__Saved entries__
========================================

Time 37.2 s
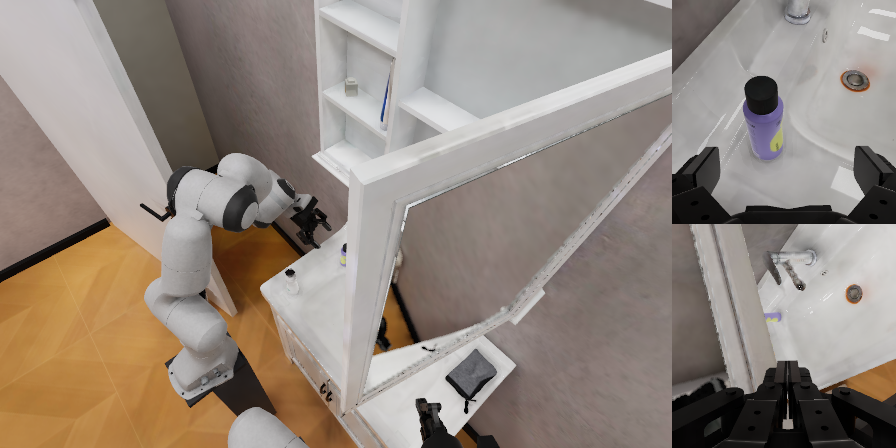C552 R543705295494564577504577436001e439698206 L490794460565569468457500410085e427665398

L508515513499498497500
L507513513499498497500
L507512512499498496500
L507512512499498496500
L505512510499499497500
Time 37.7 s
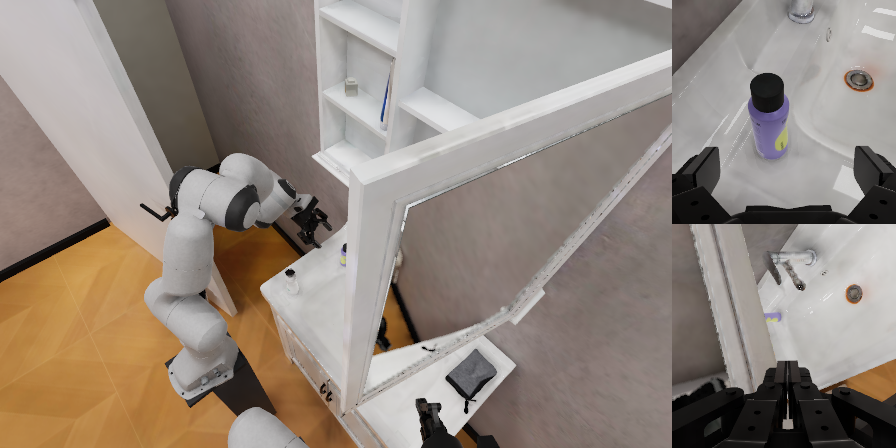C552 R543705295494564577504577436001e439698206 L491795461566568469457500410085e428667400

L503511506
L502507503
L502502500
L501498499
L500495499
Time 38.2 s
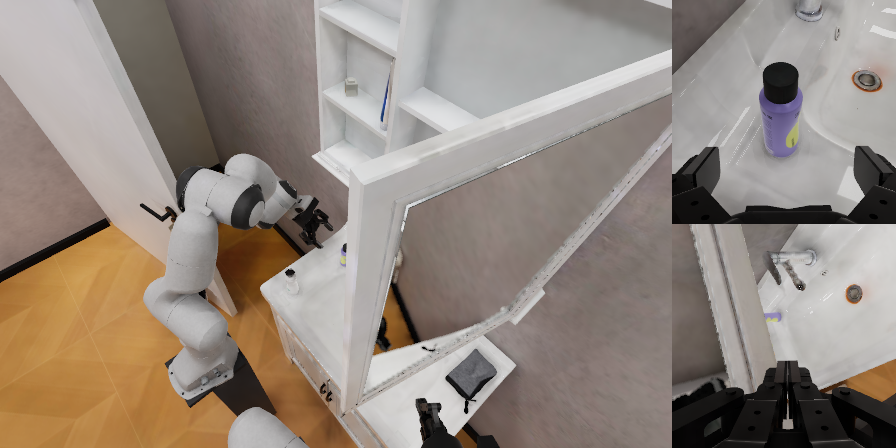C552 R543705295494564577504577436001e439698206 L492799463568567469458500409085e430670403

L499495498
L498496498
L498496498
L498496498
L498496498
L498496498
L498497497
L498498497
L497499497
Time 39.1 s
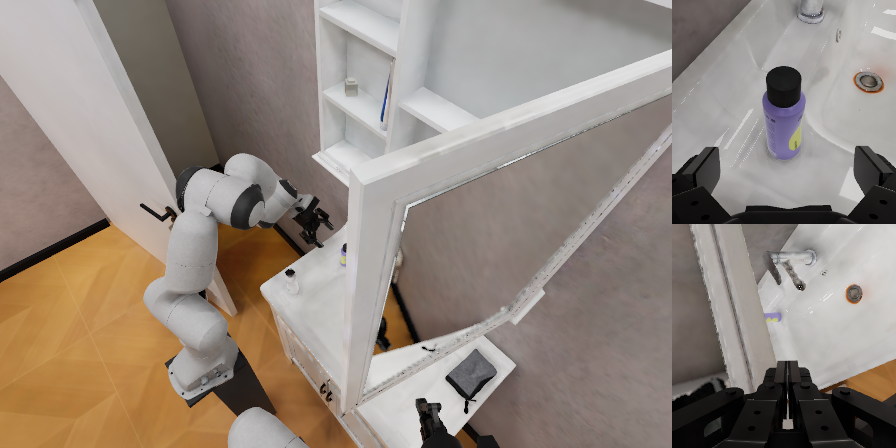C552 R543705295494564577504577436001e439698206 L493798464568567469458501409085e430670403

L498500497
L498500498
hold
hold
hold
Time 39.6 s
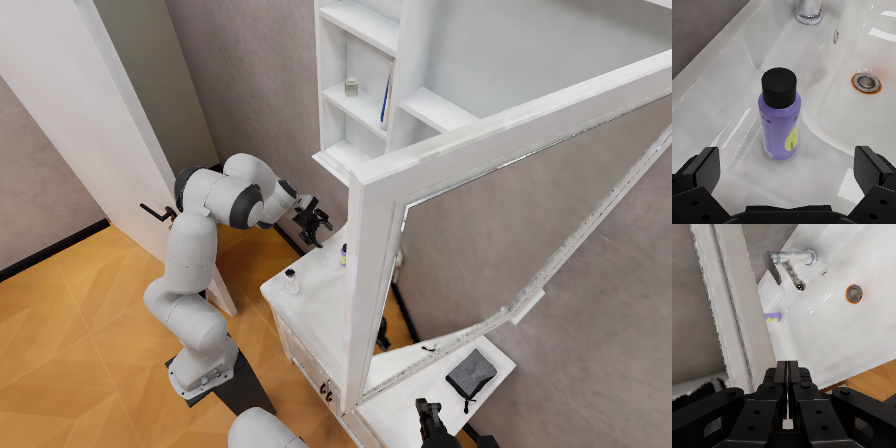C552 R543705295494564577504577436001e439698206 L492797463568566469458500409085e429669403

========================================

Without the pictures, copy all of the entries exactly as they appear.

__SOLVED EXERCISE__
Time 37.2 s
C552 R543705295494564577504577436001e439698206 L490794460565569468457500410085e427665398

L508515513499498497500
L507513513499498497500
L507512512499498496500
L507512512499498496500
L505512510499499497500
Time 37.7 s
C552 R543705295494564577504577436001e439698206 L491795461566568469457500410085e428667400

L503511506
L502507503
L502502500
L501498499
L500495499
Time 38.2 s
C552 R543705295494564577504577436001e439698206 L492799463568567469458500409085e430670403

L499495498
L498496498
L498496498
L498496498
L498496498
L498496498
L498497497
L498498497
L497499497
Time 39.1 s
C552 R543705295494564577504577436001e439698206 L493798464568567469458501409085e430670403

L498500497
L498500498
hold
hold
hold
Time 39.6 s
C552 R543705295494564577504577436001e439698206 L492797463568566469458500409085e429669403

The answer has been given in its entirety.